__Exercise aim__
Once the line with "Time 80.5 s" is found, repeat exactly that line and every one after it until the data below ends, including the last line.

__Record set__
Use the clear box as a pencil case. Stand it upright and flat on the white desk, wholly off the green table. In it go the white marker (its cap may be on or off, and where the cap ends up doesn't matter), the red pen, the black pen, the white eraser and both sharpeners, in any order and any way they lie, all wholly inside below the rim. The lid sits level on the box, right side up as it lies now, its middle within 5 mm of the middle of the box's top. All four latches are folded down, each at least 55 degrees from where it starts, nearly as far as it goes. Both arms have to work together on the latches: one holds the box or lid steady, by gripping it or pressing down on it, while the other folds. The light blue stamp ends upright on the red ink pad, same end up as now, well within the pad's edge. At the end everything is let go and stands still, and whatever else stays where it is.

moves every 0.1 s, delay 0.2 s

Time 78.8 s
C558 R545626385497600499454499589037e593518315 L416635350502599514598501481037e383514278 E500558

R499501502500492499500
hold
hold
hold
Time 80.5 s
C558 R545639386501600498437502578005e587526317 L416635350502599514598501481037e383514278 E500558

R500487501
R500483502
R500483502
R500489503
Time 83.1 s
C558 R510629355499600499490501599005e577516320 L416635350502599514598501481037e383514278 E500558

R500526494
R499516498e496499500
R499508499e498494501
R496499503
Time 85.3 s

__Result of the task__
Time 80.5 s
C558 R545639386501600498437502578005e587526317 L416635350502599514598501481037e383514278 E500558

R500487501
R500483502
R500483502
R500489503
Time 83.1 s
C558 R510629355499600499490501599005e577516320 L416635350502599514598501481037e383514278 E500558

R500526494
R499516498e496499500
R499508499e498494501
R496499503
Time 85.3 s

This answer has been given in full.